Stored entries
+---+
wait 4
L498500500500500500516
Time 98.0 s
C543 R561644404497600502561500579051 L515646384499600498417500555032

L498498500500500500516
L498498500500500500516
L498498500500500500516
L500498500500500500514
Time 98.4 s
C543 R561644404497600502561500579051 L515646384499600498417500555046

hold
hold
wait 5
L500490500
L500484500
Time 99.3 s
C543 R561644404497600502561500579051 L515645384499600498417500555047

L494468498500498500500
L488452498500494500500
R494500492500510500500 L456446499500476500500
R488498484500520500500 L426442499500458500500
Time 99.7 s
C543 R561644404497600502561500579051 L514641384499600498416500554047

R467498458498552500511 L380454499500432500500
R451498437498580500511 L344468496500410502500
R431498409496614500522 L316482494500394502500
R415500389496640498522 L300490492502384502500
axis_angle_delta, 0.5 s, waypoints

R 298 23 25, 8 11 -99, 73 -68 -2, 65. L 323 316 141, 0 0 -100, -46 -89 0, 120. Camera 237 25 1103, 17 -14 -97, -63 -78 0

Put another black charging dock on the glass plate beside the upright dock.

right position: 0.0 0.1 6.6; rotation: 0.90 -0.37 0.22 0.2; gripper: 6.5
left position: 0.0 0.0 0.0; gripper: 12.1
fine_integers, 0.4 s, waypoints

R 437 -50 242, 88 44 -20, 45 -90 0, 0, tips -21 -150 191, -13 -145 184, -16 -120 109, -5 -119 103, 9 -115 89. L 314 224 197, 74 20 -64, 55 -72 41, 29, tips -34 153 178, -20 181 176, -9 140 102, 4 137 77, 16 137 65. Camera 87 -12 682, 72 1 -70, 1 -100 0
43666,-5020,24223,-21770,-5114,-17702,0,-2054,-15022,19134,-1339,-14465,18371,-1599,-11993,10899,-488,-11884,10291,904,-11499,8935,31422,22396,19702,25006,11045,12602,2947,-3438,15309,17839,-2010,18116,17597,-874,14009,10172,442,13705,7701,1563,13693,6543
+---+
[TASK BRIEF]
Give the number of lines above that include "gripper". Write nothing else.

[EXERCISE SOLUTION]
2